FFS allows the crossbar to be used for both memory and operation logic, achieving
minimum area overhead. To enable this, multiple voltage sources are added to provide
an accurate input voltage. The column multiplexer provides an analog subtraction unit
and a nonlinear threshold value unit, and the SA is modified to achieve high precision.
2. PIM for CNN
Numerous PIM studies primarily support the MAC operation required by CNN [46, 47, 52-59]. However, this study focuses on PIM research that employs data mapping methods and
dataflow necessary for CNN operations. Efficient data handling in the CNN inference
process is crucial, with particular emphasis on maximizing the reuse of weights as
well as the input and output feature maps used between layers.
1) Inference Phase
Peng et al. [45] proposed an ReRAM-based PIM accelerator that adapted the data-mapping technique proposed
by Fey et al. [44] for the CONV layer. This reduces the use of interconnects and buffers by reusing
the input data and weights. As shown in Fig. 4(a), a 3D kernel of size K${\times}$K${\times}$D is arranged in vertical columns, and
the input feature map (IFM) is arranged in a similar manner in K${\times}$K submatrices
within 1${\times}$1${\times}$D kernels. As shown in Fig. 4(b), computation of the subarrays proceeds as a single PE within the ReRAM subarray.
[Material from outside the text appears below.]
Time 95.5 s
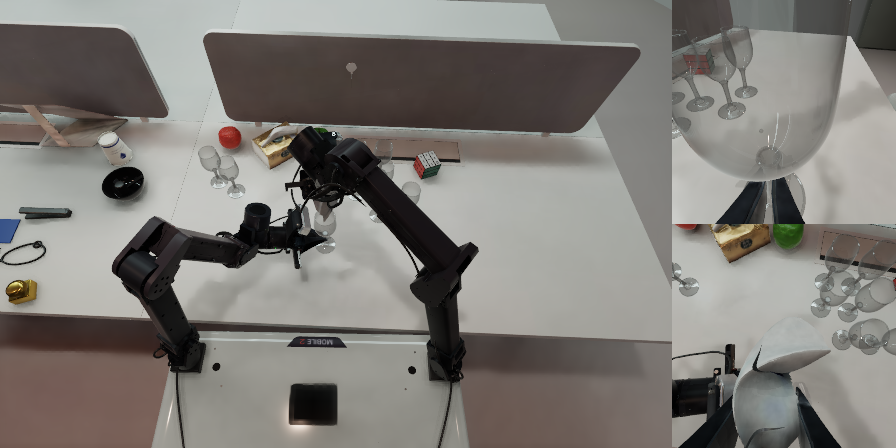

This method is designed to maximize the reuse of IFMs and weights as the kernel (i.e.,
weights) slides over them during computation. Consequently, this study achieved a
2.1${\times}$ increase in speed and 17% improvement in energy efficiency (measured
in TOPS/W) during the inference phase with the VGG-16 model compared with [92].
Fig. 4. Processing-in-Memory for CNN proposed in [45]: (a) A basic mapping method of input and weight data, with kernel moving in multiple cycles; (b) An example of IFMs transferred among PEs and how the kernel slides over the input.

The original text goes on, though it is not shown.